Par un bon matin de septembre, j’étais loin de me douter que l’action que j’ai faite le plus dans ma vie — celle de prendre un cliché à l’aide de mon appareil photo — allait mettre un frein à ma carrière de photographe que je bâtissais depuis plusieurs années… Voici le récit de LA photo qui a failli mettre un terme à mon rêve de vie.

Les prémices d’une photo en Gaspésie qui a mal tourné

Le matin du 3 septembre 2021, j’étais sur la route depuis environ une semaine, en Gaspésie plus précisément. J’arpentais ce magnifique secteur du Québec dans le cadre d’un mandat pour Bonjour Québec; un mandat au cours duquel j’ai pu explorer plus de 13 régions et une centaine de villes et villages dans toute la province. À ce moment dans le temps, on sortait à peine de la fâcheuse situation qui a mis le monde sur pause pendant plus de 2 ans et je recommençais à avoir plusieurs mandats avec différents clients. Tout allait à merveille pour moi — je me sentais revivre après un hiatus de voyage d’environ 2 ans.

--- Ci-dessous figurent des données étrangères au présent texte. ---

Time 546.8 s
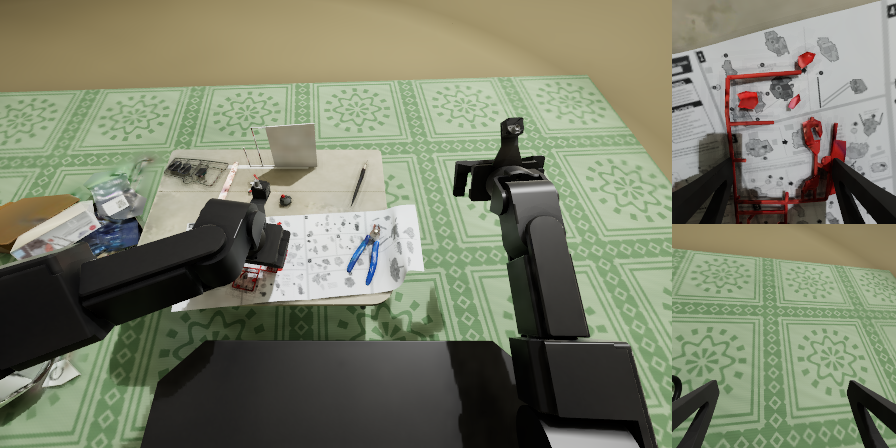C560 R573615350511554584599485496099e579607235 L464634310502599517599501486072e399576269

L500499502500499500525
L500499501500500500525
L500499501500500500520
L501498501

Après avoir visité plusieurs secteurs de la région, j’étais finalement arrivé à Percé, ce qui signifiait que j’étais sur le point de finir mon road trip en Gaspésie. À ce point du périple, ça faisait environ 2 jours qu’il y avait des averses plutôt intenses dans le secteur. Mon activité qui était prévue cette journée-là, visiter le Parc national de l’Île-Bonaventure-et-du-Rocher-Percé, a été annulée à cause de la mauvaise température.


7 h 23 — Quelques minutes avant la prise de la fameuse photo…

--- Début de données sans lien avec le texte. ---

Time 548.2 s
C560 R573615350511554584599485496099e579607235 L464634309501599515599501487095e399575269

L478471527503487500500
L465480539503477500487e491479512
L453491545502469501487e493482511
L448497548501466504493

En recevant un appel de la Sépaq m’indiquant que mon activité de la journée est annulée, j’ouvre les rideaux de ma chambre de môtel. C’est à ce moment que je constate que le vent s’est mêlé à la pluie et que la tempête fait rage. Au loin, des vagues, hautes comme ma personne, se déchaînaient.


8 h 00 — Je me rends au bâtiment principal du môtel pour déjeuner

Comme la salle à manger du môtel était séparée des chambres à coucher, je devais passer par l’extérieur. Étant donné que je n’avais jamais capté la Gaspésie, et Percé, dans ces conditions météorologiques, je décide de traîner mon appareil-photo en allant déjeuner — on ne sait jamais quand une opportunité photographique peut survenir.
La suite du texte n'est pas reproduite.